I need to find a pattern which will give me a substring which follows logic to substring from the right side, after the third _
.
What I want to achieve is to retrieve everything up until 3rd _
.
I tried this SQL, but it did not work
select
SUBSTRING('22D_XYZ_xy_100_xyz_123', 1, position('_' in REVERSE('22D_XYZ_xy_100_xyz_123')) - 1) as result;
It returns the 22D
whereas I expect 22D_XYZ_xy
The phrase, "substring which follows logic to substring from the right side, after the third _
," is difficult to understand. I infer that the intended behavior is to extract the subtring that includes all text before the third _
from the right and not all text before the third _
from the left. When searching from the left, there is also ambiguity as to expected behavior if there are less than three _
characters: should the entire string be returned or should the result be NULL
? Unfortunately, the example input, 22D_XYZ_xy_100_xyz_123
, and expected output, 22D_XYZ_xy
, are consistent with all of these cases.
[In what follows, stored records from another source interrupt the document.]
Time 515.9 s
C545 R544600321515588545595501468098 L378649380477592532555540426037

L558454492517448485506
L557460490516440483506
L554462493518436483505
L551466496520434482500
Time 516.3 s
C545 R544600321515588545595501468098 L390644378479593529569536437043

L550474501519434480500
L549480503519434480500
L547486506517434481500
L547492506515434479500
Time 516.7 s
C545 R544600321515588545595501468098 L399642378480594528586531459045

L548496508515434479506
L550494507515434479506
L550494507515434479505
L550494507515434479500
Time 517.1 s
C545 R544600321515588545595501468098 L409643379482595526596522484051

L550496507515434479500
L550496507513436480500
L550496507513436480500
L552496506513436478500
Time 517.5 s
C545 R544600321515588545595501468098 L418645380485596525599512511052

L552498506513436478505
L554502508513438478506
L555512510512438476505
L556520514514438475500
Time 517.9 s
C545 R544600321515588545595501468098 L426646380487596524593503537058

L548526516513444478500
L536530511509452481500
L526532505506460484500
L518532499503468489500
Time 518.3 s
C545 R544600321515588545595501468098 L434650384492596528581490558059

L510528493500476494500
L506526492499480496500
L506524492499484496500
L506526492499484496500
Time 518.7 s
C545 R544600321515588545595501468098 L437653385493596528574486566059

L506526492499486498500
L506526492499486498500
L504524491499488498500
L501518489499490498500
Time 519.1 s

The following query demonstrates all three interpretations:
SELECT
string,
regexp_substr(string, '^.*(?=(_[^_]*){3}$)') as from_right,
regexp_substr(string, '^([^_]*_){0,2}[^_]*') as from_left,
regexp_substr(string, '^([^_]*_){2}[^_]*(?=_)') as from_left_requires_3
FROM (
VALUES ('22D_XYZ_xy_100_xyz_123'),
('1_2_3_4_5_6_7'),
('1_2_3_4_5_6'),
('1_2_3_4_5_'),
('_1_2_3_4_5'),
('1_2_3_4_5'),
('1_2_3_4'),
('1_2_3'),
('1_2_'),
('1_2'),
('1'),
('____'),
('___'),
('__'),
('_'),
(''),
(NULL)) t(string);
Executing the query gives the following:
string | from_right | from_left | from_left_requires_3 |
---|---|---|---|
'22D_XYZ_xy_100_xyz_123' | '22D_XYZ_xy' | '22D_XYZ_xy' | '22D_XYZ_xy' |
'1_2_3_4_5_6_7' | '1_2_3_4' | '1_2_3' | '1_2_3' |
'1_2_3_4_5_6' | '1_2_3' | '1_2_3' | '1_2_3' |
'1_2_3_4_5_' | '1_2_3' | '1_2_3' | '1_2_3' |
'_1_2_3_4_5' | '_1_2' | '_1_2' | '_1_2' |
'1_2_3_4_5' | '1_2' | '1_2_3' | '1_2_3' |
'1_2_3_4' | '1' | '1_2_3' | '1_2_3' |
'1_2_3' | NULL | '1_2_3' | NULL |
'1_2_' | NULL | '1_2_' | NULL |
'1_2' | NULL | '1_2' | NULL |
'1' | NULL | '1' | NULL |
'____' | '_' | '__' | '__' |
'___' | '' | '__' | '__' |
'__' | NULL | '__' | NULL |
'_' | NULL | '_' | NULL |
'' | NULL | '' | NULL |
NULL | NULL | NULL | NULL |
To search from the right, a positive lookahead zero-length assertion, (?=(_[^_]*){3}$)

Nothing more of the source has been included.